- DVD cover
- Directed by: Neil Jordan
- Written by: Neil Jordan
- Produced by: John Boorman
- Starring: Veronica Quilligan; Stephen Rea; Alan Devlin;
- Cinematography: Chris Menges
- Edited by: J. Patrick Duffner
- Music by: Paddy Meegan
- Production companies: Bórd Scánnon na hEireaan Channel Four Films Motion Picture Company of Ireland
- Distributed by: British Film Institute
- Release dates: 14 May 1982 (Ireland); 18 May 1984 (U.S.);
- Running time: 92 minutes
- Country: Ireland
- Language: English
- Budget: £490,000 Irish punts

= Angel (1982 Irish film) =

Angel (U.S. title: Danny Boy) is a 1982 Irish film written and directed by Neil Jordan and starring Stephen Rea. The film was Neil Jordan's directorial debut, and the executive producer was John Boorman.

==Premise==
Danny, a jazz saxophonist with a travelling band, witnesses the gangland murder of the band's manager (involved in extortion payoffs) and that of a deaf and mute girl witness at a dancehall in South Armagh. Danny tries to hunt down the murderers and in doing so his relationship with Deirdre, the singer in his band, falls apart and he becomes a murderer himself.

==Cast==
- Stephen Rea as Danny
- Veronica Quilligan as Annie
- Honor Heffernan as Deirdre
- Alan Devlin as Bill
- Peter Caffrey as Ray
- Gerard McSorley as Assistant
- Ray McAnally as Bloom
- Anthony Tyler Quin as Tony Quinn

==Production==
The film is set in Northern Ireland and it is implied that the extortionists/murderers are loyalist paramilitaries (one is described as "a Prod" by his Catholic girlfriend; another is a policeman). However, there is little specific reference to the Northern Ireland Troubles.
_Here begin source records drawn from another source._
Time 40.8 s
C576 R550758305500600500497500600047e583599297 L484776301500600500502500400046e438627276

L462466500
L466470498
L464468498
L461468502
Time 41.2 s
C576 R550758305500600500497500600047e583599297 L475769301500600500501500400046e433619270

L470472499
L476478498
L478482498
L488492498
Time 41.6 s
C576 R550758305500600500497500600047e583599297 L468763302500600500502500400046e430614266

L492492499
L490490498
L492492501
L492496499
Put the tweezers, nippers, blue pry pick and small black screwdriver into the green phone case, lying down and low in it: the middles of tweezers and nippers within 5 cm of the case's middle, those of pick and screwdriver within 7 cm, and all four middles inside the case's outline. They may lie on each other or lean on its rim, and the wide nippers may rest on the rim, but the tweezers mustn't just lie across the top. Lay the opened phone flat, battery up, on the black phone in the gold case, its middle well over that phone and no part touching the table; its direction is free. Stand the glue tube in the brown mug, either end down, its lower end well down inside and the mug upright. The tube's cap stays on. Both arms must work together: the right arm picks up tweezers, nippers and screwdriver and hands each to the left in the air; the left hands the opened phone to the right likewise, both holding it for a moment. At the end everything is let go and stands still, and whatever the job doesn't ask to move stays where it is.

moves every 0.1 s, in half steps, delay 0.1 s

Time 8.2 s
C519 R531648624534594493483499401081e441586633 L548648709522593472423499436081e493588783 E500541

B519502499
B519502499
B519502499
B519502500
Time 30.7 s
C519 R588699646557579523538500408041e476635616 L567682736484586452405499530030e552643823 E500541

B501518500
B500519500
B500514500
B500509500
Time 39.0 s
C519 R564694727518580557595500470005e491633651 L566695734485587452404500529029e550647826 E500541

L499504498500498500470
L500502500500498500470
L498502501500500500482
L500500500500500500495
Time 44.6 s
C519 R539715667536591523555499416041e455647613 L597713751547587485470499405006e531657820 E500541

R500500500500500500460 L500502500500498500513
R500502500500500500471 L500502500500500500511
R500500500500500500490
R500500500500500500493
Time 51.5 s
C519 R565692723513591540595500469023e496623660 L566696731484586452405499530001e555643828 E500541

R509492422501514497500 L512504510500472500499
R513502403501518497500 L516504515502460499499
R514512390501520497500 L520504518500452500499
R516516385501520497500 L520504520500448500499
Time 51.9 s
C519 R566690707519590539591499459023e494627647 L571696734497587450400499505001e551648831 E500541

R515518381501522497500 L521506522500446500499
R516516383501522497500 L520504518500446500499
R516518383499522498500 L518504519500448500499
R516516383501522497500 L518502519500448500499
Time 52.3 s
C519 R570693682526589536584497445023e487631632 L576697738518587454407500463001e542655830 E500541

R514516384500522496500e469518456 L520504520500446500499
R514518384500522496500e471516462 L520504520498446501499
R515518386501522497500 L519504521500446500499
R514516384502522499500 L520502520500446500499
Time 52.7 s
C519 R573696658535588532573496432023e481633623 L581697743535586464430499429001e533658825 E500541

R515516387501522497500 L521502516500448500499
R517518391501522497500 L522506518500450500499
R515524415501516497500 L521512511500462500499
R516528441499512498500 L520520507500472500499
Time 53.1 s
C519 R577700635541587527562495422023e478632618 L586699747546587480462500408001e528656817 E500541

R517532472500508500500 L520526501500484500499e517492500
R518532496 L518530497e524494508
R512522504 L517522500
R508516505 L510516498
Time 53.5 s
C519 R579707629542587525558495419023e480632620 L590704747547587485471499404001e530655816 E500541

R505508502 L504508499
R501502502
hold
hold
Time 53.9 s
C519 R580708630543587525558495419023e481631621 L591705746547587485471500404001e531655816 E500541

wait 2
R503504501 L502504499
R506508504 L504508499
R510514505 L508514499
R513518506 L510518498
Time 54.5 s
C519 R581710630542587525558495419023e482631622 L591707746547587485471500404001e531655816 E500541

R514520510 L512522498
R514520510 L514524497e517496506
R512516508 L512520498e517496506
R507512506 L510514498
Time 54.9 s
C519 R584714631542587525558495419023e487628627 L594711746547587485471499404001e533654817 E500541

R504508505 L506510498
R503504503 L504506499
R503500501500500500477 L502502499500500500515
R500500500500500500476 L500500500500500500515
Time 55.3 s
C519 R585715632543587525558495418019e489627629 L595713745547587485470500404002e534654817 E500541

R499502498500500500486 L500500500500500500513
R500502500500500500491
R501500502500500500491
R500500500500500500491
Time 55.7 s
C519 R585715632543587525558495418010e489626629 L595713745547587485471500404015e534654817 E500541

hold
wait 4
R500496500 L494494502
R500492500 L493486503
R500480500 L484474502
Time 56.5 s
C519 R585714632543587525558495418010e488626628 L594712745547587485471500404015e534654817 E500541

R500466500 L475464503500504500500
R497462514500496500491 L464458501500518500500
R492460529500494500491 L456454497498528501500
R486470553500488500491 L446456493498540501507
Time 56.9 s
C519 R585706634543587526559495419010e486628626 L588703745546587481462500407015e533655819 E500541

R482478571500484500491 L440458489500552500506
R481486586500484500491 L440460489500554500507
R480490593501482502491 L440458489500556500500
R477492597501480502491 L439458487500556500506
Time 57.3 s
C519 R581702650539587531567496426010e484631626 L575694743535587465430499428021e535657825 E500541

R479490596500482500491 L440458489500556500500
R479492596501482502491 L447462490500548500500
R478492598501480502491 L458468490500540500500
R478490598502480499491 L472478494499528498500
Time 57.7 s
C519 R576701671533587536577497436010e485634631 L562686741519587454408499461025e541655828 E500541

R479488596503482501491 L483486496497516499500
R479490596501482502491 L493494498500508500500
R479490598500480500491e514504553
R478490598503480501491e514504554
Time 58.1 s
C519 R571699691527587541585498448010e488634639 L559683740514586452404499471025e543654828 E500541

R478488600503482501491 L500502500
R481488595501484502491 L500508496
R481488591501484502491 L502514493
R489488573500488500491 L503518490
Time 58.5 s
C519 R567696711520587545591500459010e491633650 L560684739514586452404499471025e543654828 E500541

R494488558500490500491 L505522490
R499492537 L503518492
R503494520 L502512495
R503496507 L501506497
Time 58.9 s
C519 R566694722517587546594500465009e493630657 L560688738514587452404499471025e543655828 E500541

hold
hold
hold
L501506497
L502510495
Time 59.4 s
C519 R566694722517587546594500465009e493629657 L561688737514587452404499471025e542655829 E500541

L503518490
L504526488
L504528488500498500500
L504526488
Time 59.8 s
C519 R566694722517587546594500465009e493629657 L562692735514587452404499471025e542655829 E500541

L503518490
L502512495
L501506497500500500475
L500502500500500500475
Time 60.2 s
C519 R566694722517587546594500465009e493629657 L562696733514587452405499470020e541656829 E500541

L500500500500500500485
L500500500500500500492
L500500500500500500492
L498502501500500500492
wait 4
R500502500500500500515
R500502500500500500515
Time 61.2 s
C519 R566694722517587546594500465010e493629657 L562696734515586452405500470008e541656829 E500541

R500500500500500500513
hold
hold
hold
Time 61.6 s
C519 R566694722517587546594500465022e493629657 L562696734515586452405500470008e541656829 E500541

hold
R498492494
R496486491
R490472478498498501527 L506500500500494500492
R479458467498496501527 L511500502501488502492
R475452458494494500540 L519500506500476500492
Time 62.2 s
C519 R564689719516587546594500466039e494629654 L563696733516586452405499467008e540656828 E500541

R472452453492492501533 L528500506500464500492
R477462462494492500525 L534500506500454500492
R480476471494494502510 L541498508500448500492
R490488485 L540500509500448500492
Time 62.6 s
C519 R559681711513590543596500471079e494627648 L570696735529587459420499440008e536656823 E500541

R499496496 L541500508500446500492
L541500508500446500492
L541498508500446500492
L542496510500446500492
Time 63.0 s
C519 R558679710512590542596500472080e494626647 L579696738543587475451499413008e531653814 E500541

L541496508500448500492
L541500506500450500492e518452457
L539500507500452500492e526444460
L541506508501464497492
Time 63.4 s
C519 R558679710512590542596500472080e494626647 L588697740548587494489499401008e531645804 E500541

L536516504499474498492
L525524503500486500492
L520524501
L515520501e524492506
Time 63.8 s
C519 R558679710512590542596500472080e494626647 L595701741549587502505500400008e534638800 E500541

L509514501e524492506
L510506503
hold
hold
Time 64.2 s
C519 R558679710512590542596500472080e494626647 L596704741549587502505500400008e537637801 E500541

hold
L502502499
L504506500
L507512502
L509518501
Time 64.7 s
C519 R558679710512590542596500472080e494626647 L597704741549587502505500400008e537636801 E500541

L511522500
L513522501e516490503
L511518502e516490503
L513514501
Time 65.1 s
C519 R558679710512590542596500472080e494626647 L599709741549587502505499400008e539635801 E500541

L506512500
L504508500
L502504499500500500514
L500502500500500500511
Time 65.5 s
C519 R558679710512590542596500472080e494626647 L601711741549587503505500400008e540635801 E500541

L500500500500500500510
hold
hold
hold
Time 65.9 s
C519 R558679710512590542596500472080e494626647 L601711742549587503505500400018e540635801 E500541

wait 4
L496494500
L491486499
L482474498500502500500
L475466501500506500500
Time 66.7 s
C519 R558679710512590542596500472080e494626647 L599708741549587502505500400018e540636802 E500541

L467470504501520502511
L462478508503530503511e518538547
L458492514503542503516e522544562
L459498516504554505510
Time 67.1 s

The film was made in and around inner-city Dublin (standing in for Belfast) and Jordan's native Bray. In the sequences where the band play in a seaside resort (probably supposed to be Portstewart, since Danny is shown asking older bandsmen about their memories of his late uncle, whom we are earlier told played in a band at Portstewart) Bray Head is visible in some background shots. Other locations include the former Butlin's holiday camp in Mosney, County Meath, and the former St. Brendans Hospital, Grangegorman.

The dance and crowd scenes from the Mosney ballroom had to be re-shot due to a problem with the film processing.
==Reception==
In 1982 it was reported the film was "doing very well in Dublin though not so well in the country."